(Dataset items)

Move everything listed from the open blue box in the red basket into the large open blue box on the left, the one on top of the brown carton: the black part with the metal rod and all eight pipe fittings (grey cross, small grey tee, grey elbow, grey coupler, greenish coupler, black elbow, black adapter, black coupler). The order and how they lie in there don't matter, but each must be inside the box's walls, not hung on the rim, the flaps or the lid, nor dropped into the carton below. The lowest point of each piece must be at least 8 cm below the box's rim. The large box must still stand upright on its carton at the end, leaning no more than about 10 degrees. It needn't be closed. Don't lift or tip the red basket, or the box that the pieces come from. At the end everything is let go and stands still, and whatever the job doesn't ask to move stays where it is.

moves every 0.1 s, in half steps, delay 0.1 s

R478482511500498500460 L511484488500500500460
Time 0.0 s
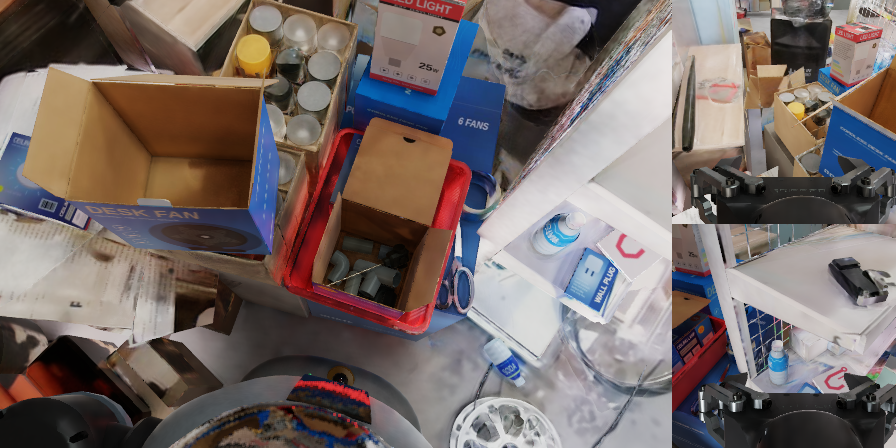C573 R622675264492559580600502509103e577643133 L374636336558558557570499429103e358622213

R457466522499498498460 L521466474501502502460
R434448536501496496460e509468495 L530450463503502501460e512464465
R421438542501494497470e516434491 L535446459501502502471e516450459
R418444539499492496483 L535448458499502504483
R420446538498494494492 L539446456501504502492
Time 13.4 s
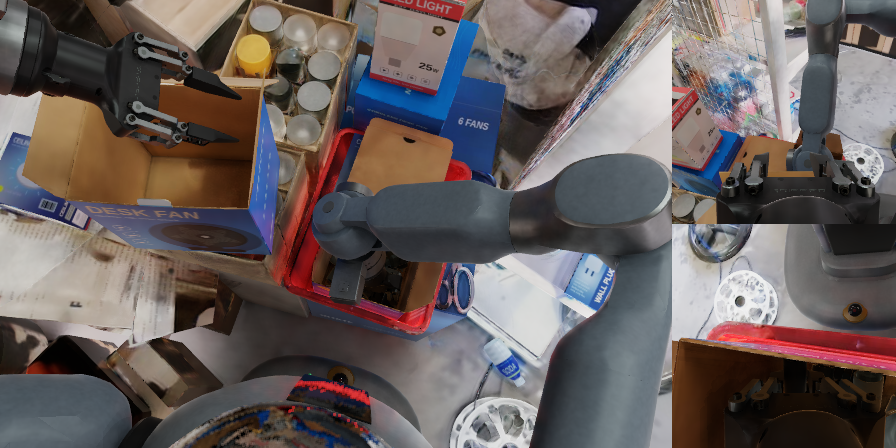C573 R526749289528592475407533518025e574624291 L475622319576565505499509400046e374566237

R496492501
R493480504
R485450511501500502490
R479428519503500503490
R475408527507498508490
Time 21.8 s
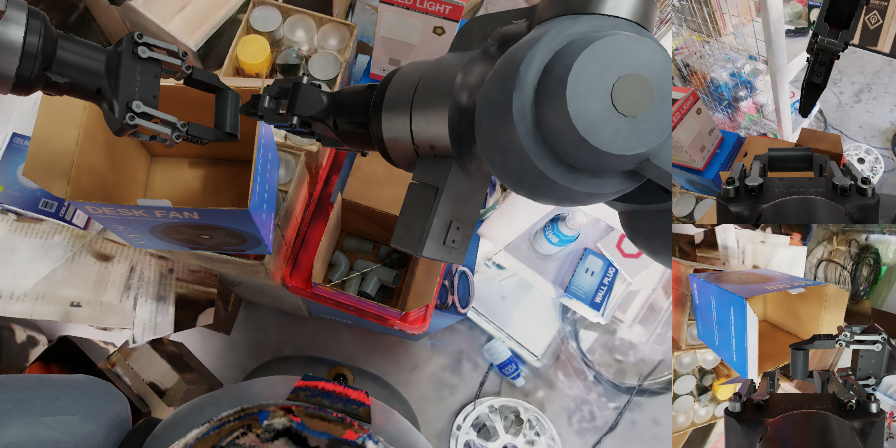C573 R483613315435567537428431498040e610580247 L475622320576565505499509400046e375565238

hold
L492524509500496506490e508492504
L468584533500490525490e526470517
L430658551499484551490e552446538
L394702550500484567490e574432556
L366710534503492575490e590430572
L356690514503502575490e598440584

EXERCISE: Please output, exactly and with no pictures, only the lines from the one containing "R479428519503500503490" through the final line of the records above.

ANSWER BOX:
R479428519503500503490
R475408527507498508490
Time 21.8 s
C573 R483613315435567537428431498040e610580247 L475622320576565505499509400046e375565238

hold
L492524509500496506490e508492504
L468584533500490525490e526470517
L430658551499484551490e552446538
L394702550500484567490e574432556
L366710534503492575490e590430572
L356690514503502575490e598440584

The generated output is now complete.